For example, the hearing device is a headset or, particularly preferably, a hearing aid. As an example, the hearing aid is a “receiver-in-the-canal” (RIC) hearing device, a hearing aid inside the ear, such as an “in-the-ear” hearing aid, an “in-the-canal” (ITC) hearing aid or a “complete-in-canal” (CIC) hearing aid, hearing aid glasses or a pocket hearing aid. Alternatively, the hearing aid is a “behind-the-ear”hearing aid which is worn behind a pinna.

The hearing device has a microphone. The latter is designed to be omnidirectional, for example, or it is suitably possible to change a directionality of the microphone. For this purpose, the microphone preferably has two or more microphone units. As such, the microphone is suitable, in particular provided and configured, for capturing an ambient sound. Conveniently, an input signal is created by means of the microphone when the ambient sound is captured. The hearing device conveniently has a signal processing unit which is preferably signally connected to the microphone. In particular, during operation, the input signal is fed to the signal processing unit. The hearing device comprises a receiver by means of which an output signal, which conveniently corresponds to the processed audio signal, is emitted, and which is conveniently signally connected to the signal processing unit.

The hearing device is operated according to a method in which the input signal is created based on the ambient sound by means of the microphone. An output signal is provided based on the input signal, and an output sound is emitted based on the output signal by means of the receiver. The non-processed ambient sound present in the area of the receiver is identified, and the ratio between the non-processed ambient sound and the output sound is identified for different frequency bands. The amplitude of the output signal is changed for the frequency band in which the ratio is between an upper limit value and a lower limit value. Conveniently, the signal processing unit is suitable, in particular provided and configured, for at least partially performing one or both methods.

The invention further relates to a hearing device system having two such hearing devices, i.e., a binaural hearing device system. For example, the method is performed separately by each hearing device. However, particularly preferably, a signal exchange occurs therebetween, and if the amplitude is changed for one of the hearing devices, the amplitude is also changed for the same frequency band with the other hearing device, conveniently independent of what the ratio thereof is. Thus, even with a binaural hearing device system, a coordinated behavior is present which does not result in an impaired acoustic impression for the user.

The developments and advantages explained in the context of the method analogously apply to the hearing device/the hearing device system and are transferable among each other, and vice versa.

Other features which are considered as characteristic for the invention are set forth in the appended claims.

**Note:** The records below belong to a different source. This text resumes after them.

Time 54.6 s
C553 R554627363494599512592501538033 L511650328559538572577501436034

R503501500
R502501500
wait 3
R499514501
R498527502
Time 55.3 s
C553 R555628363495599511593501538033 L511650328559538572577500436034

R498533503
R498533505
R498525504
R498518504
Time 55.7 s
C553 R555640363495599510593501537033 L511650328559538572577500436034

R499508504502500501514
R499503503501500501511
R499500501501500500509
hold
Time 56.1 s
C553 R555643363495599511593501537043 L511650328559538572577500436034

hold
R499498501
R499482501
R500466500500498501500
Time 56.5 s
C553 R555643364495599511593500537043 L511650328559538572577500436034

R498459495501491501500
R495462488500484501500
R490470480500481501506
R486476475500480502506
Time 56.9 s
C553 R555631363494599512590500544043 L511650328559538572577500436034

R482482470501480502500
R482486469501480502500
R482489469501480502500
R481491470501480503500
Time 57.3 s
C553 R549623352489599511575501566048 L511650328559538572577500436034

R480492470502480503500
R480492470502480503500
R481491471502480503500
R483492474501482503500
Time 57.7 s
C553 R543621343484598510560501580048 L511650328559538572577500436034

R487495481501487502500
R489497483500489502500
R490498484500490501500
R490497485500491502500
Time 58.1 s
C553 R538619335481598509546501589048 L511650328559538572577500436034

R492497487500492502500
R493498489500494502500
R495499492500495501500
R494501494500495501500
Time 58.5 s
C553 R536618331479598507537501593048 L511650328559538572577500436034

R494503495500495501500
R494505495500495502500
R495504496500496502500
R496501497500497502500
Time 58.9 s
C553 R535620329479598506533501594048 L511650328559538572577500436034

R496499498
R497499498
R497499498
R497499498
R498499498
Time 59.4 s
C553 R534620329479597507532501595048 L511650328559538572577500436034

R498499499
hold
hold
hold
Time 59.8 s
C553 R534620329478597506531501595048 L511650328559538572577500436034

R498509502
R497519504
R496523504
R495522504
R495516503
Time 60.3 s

Although the invention is illustrated and described herein as embodied in a method of operating a hearing device, it is nevertheless not intended to be limited to the details shown, since various modifications and structural changes may be made therein without departing from the spirit of the invention and within the scope and range of equivalents of the claims.

The construction and method of operation of the invention, however, together with additional objects and advantages thereof will be best understood from the following description of specific embodiments when read in connection with the accompanying drawings.

BRIEF DESCRIPTION OF THE FIGURES

FIG. 1 is a block diagram of a hearing device;

FIG. 2 is a flow diagram showing a method of operating the hearing device;

FIG. 3 a graph showing a frequency spectrum in which a comb filter artefact is present; and

FIG. 4 is a graph showing a function for changing an amplification factor.

Parts corresponding to one another are provided with the same reference symbols throughout the figures.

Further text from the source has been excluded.